CO2-Grenzausgleichsmechanismus

Die EU-Kommission will dafür sorgen, dass vergleichsweise
klimaschädlich produzierte Produkte aus Drittstaaten in der EU
künftig keine Wettbewerbsvorteile mehr haben. Dazu soll für bestimmte
Produkte eine sogenannte CO2-Grenzabgabe eingeführt werden, die sich
danach richtet, wie viele Treibhausgase bei der Produktion der
Produkte entstehen. So könnte zum Beispiel Strom, Stahl oder
Aluminium aus Nicht-EU-Ländern mit weniger strengen
Klimaschutzauflagen deutlich teurer werden.

Mehr erneuerbare Energien

Derzeit gilt, dass der Anteil der erneuerbaren Energien spätestens im
Jahr 2030 einen Anteil von 32 Prozent erreichen soll. Diese EU-weite
verbindliche Zielvorgabe soll auf 40 Prozent angehoben werden.

Der Klima-Sozialfonds

Über einen Klima-Sozialfonds sollen Bürgerinnen und Bürgern Geld fü
r
Investitionen in Energieeffizienz, neue Heiz- und Kühlsysteme und
sauberere Mobilität erhalten können.
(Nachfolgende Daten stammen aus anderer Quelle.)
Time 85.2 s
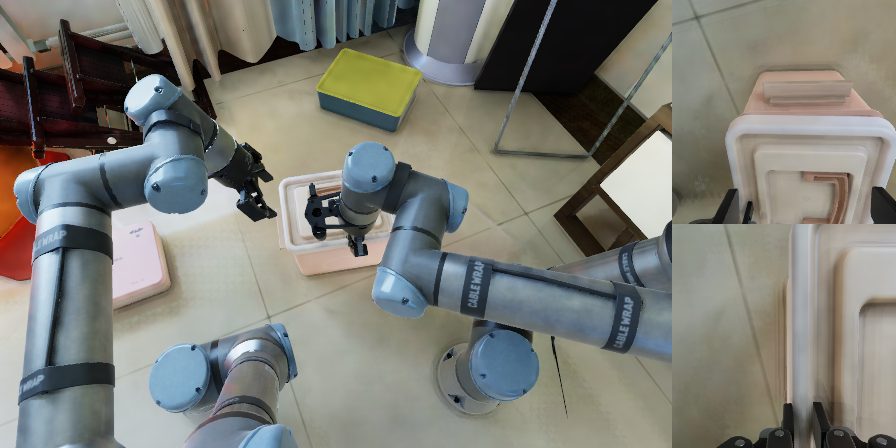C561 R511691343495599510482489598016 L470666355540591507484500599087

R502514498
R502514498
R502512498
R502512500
Gefüllt werden würde er unter

anderem über die Einnahmen aus dem geplanten Emissionshandel für
Brenn- bzw. Treibstoffe im Gebäudesektor und Straßenverkehr. Wenn
sich die EU-Staaten auch beteiligen, könnten laut
Kommissionsberechnungen mehr als 144 Milliarden Euro mobilisiert
werden.

Wie es weitergeht

Nun fangen die eigentlichen Verhandlungen an, vor allem zwischen den
Mitgliedstaaten im Rat der EU und dem Europäischen Parlament - beide
Gremien müssen den Plänen letztlich zustimmen. Wie lange die
Gespräche dauern, ist unklar. Grundsätzlich ist aber Eile geboten, um
Industrie und Verbrauchern möglichst viel Zeit für die Umstellungen
und notwendigen Einsparungen zu geben.